One CU has 64 cores and those process larger groups in alternating order, so a 256,1,1 group processes an instruction in 4 steps. But you never notice that as a programmer, with the exception that if all 64 threads skip over a block of code within a larger group, you get a speed up. So it makes sense to compact work sometimes.

All threads in a group can communicate by using shared memory (LDS), which is quite fast. This works without broadcast extensions. Extensions are limited to the 64 threads of a wavefront even if the group is larger.

3 hours ago, NikiTo said:

And if I understand it well, the max number of threads in a group depends of that 1024 limitation of the Model Shader 5 and the amount of the shared memory.

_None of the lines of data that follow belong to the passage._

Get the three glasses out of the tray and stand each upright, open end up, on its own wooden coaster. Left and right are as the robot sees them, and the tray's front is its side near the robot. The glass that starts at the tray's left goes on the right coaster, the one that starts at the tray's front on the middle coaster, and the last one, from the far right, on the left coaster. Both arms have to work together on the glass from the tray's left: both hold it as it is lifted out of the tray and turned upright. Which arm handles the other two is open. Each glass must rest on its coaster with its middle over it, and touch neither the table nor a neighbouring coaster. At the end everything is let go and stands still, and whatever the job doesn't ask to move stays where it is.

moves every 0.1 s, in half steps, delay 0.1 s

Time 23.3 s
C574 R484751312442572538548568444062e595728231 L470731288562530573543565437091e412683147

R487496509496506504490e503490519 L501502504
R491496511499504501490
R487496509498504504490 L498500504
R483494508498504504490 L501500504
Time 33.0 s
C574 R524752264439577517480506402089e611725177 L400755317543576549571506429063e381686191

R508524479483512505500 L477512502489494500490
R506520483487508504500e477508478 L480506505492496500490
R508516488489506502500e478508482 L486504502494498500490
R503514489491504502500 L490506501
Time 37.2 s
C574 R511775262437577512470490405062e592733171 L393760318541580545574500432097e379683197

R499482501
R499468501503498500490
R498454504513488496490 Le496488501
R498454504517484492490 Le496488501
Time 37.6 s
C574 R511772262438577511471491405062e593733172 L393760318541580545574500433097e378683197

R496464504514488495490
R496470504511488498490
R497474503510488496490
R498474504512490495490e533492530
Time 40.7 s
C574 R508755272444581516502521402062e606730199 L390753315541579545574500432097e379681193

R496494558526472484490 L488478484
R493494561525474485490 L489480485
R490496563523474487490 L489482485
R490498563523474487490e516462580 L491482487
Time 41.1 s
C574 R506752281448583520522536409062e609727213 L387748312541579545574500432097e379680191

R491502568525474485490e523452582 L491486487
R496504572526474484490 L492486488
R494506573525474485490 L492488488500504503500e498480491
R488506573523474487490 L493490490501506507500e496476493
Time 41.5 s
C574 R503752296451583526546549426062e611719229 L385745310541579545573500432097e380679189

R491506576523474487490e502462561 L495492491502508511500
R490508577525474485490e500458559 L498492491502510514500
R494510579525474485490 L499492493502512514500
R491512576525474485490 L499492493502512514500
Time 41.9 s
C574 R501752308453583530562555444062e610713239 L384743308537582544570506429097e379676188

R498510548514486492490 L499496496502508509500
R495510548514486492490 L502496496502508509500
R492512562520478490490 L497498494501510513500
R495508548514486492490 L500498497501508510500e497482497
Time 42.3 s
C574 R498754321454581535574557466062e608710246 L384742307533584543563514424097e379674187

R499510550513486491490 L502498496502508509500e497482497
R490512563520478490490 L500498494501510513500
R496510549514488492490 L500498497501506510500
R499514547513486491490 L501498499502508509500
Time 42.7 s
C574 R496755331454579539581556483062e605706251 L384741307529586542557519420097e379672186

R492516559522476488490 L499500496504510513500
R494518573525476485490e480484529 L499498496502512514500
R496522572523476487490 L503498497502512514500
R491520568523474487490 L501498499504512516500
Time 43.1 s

Yes, but there;'s more about the limitations of shared memory and register count. The less you use, the more groups can be executed on a CU ('occupancy'). If one group gets stalled by waiting on memory access, another group can be processed in the meantime (like hyperthreading). This is important to hide memory latency, so try to limit register and LDS usage and use a profiling tool to show those things. 

3 hours ago, NikiTo said:

the wave line count of 64 means that I should try to NOT dispatch less than 64 threads in a group.

Yes, other rhreads would go idle. But NV / Intel use 32 / 8 threads, so it makes sense there.